By Tamara Lucas Copeland
President, Washington Regional Association of Grantmakers
It was a bittersweet moment last week when I attended my last WRAG Annual Meeting. It has been twelve years since I joined the WRAG team. One of my most valuable lessons during this time has been the importance of using my voice and recognizing the incredible platform that WRAG offers.
So, for one more time, I used my voice and that platform to urge the WRAG membership to focus on four areas:
- Seeing the 5% IRS nonprofit payout requirement as a minimum, not a maximum. I asked whether foundations make conscious decisions about the 5% floor, or whether, like many of us, they were simply acting on automatic.
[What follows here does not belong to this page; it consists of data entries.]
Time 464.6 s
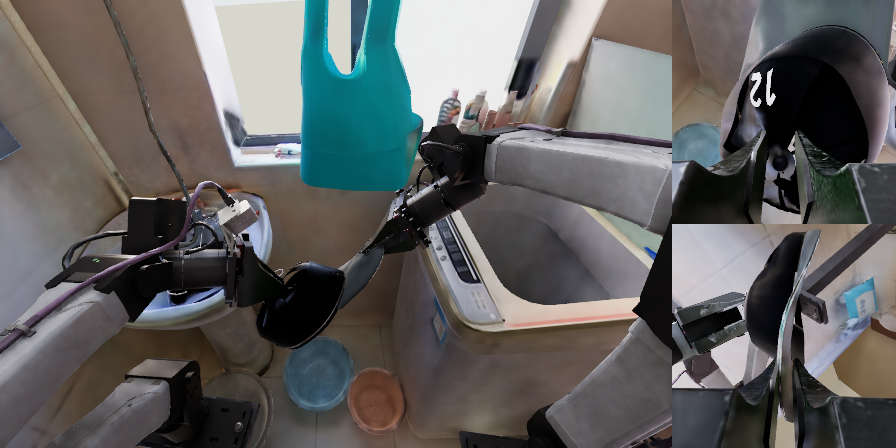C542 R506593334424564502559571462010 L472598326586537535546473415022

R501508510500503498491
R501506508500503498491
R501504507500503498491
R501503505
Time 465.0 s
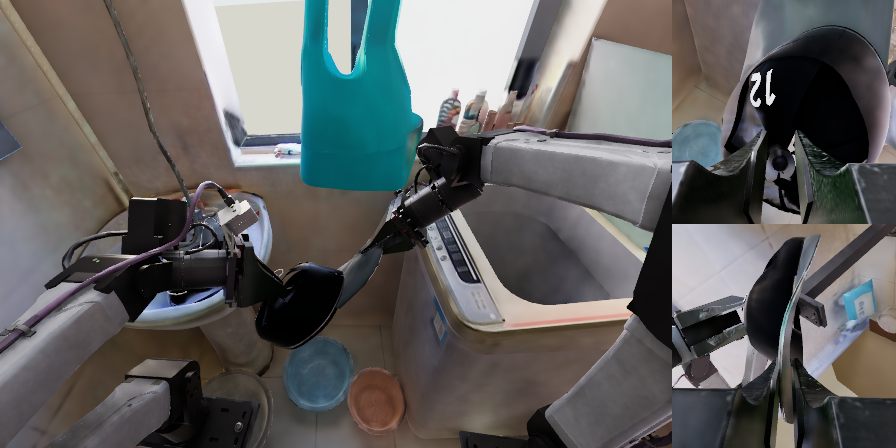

Then I asked that they think more about their other 95% of assets and consider impact investing, thereby increasing their ability to be change agents.
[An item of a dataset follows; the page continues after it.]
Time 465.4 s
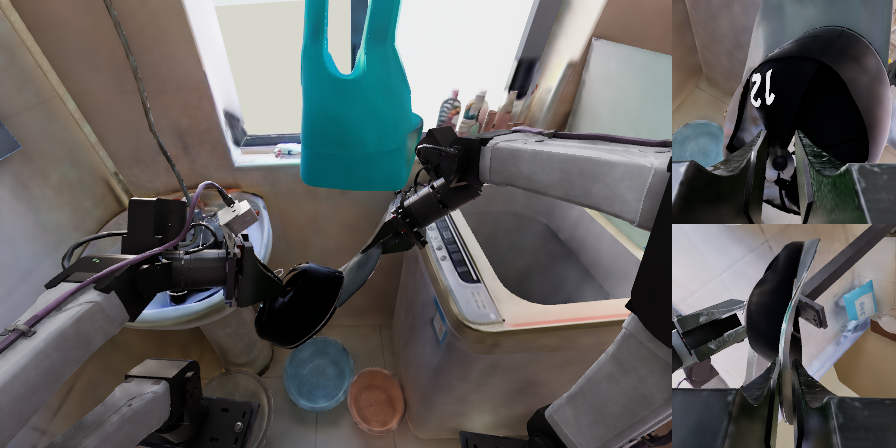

- Child welfare – One of my earliest professional positions was as a foster care caseworker. That position opened my eyes to so much that is needed to change in the child welfare system. Many years later, I fear that change is still needed. When these children are taken from dangerous situations and placed in foster care, there is then a societal belief, I think, that the situation is now righted and no intervention is needed. Just being in a non-violent environment does not necessarily mean that the child is being nurtured. We need to place child welfare back on our priority list.
- I urged the WRAG membership to see affordable housing as more than rental units. Certainly they are needed. I want us to think about the need for affordable for-sale housing to people across multiple income brackets. I asked the WRAG community to see this as a Big Hairy Audacious Goal and one that they have the ability to tackle.
- Race and racism – I urged our members to keep racism on the table. Issues often become labeled the “flavor of the month,” something to be focused on for a minute and then quickly forgotten for the next important issue. As I shared at our Annual Meeting, 335 years have passed between 1619, when Africans were brought to Jamestown in chains, to 1954, the year of the Brown vs. Board of Education decision. Then roughly another 65 years of silence. We have to peel back the onion of racism, understand the roots of structural racism and bias, and work toward racial justice. This is the work of our lifetimes.
My hope for the WRAG community is that they fully embrace their ability to be change agents, that they stop to look at what they’ve always done and consider if they always have to do it that way, and that they continue to be bold and fearless.